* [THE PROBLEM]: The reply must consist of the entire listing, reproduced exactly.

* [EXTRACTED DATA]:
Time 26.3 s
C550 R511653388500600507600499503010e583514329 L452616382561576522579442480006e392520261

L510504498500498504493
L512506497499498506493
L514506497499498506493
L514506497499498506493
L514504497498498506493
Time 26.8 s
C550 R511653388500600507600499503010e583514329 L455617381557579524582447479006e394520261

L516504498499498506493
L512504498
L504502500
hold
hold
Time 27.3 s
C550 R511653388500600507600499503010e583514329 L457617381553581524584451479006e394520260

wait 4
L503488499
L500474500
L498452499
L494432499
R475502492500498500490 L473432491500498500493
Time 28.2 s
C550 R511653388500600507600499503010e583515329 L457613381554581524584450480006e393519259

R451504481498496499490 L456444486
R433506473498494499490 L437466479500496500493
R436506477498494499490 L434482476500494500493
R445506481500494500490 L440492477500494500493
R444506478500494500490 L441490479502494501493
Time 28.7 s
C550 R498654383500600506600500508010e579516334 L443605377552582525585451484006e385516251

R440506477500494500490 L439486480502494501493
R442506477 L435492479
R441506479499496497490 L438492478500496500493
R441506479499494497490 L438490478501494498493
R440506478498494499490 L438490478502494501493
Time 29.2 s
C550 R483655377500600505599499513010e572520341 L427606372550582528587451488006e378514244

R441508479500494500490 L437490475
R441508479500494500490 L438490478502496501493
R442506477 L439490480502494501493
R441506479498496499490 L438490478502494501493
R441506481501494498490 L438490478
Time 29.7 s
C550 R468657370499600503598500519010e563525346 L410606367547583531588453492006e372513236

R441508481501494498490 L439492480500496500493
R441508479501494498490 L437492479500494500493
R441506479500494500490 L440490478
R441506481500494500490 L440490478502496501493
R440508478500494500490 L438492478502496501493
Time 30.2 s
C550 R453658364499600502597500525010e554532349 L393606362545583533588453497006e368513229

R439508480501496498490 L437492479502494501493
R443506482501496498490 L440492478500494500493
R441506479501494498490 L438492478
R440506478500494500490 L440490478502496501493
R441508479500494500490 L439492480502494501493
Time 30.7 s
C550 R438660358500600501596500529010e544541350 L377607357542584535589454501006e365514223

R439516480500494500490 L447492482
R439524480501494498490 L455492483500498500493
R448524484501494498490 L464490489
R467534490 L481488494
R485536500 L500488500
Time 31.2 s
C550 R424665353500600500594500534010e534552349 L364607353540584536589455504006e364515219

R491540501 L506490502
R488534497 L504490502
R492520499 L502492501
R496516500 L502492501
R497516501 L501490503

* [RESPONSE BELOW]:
Time 26.3 s
C550 R511653388500600507600499503010e583514329 L452616382561576522579442480006e392520261

L510504498500498504493
L512506497499498506493
L514506497499498506493
L514506497499498506493
L514504497498498506493
Time 26.8 s
C550 R511653388500600507600499503010e583514329 L455617381557579524582447479006e394520261

L516504498499498506493
L512504498
L504502500
hold
hold
Time 27.3 s
C550 R511653388500600507600499503010e583514329 L457617381553581524584451479006e394520260

wait 4
L503488499
L500474500
L498452499
L494432499
R475502492500498500490 L473432491500498500493
Time 28.2 s
C550 R511653388500600507600499503010e583515329 L457613381554581524584450480006e393519259

R451504481498496499490 L456444486
R433506473498494499490 L437466479500496500493
R436506477498494499490 L434482476500494500493
R445506481500494500490 L440492477500494500493
R444506478500494500490 L441490479502494501493
Time 28.7 s
C550 R498654383500600506600500508010e579516334 L443605377552582525585451484006e385516251

R440506477500494500490 L439486480502494501493
R442506477 L435492479
R441506479499496497490 L438492478500496500493
R441506479499494497490 L438490478501494498493
R440506478498494499490 L438490478502494501493
Time 29.2 s
C550 R483655377500600505599499513010e572520341 L427606372550582528587451488006e378514244

R441508479500494500490 L437490475
R441508479500494500490 L438490478502496501493
R442506477 L439490480502494501493
R441506479498496499490 L438490478502494501493
R441506481501494498490 L438490478
Time 29.7 s
C550 R468657370499600503598500519010e563525346 L410606367547583531588453492006e372513236

R441508481501494498490 L439492480500496500493
R441508479501494498490 L437492479500494500493
R441506479500494500490 L440490478
R441506481500494500490 L440490478502496501493
R440508478500494500490 L438492478502496501493
Time 30.2 s
C550 R453658364499600502597500525010e554532349 L393606362545583533588453497006e368513229

R439508480501496498490 L437492479502494501493
R443506482501496498490 L440492478500494500493
R441506479501494498490 L438492478
R440506478500494500490 L440490478502496501493
R441508479500494500490 L439492480502494501493
Time 30.7 s
C550 R438660358500600501596500529010e544541350 L377607357542584535589454501006e365514223

R439516480500494500490 L447492482
R439524480501494498490 L455492483500498500493
R448524484501494498490 L464490489
R467534490 L481488494
R485536500 L500488500
Time 31.2 s
C550 R424665353500600500594500534010e534552349 L364607353540584536589455504006e364515219

R491540501 L506490502
R488534497 L504490502
R492520499 L502492501
R496516500 L502492501
R497516501 L501490503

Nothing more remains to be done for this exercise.